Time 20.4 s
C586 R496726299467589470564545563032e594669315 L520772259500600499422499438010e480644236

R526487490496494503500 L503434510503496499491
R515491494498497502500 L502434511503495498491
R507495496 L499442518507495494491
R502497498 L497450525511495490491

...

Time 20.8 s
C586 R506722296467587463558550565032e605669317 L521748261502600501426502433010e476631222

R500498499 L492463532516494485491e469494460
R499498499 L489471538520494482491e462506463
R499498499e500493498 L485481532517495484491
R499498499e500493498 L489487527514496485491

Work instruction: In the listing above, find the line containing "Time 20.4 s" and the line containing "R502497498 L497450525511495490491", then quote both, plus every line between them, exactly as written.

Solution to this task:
Time 20.4 s
C586 R496726299467589470564545563032e594669315 L520772259500600499422499438010e480644236

R526487490496494503500 L503434510503496499491
R515491494498497502500 L502434511503495498491
R507495496 L499442518507495494491
R502497498 L497450525511495490491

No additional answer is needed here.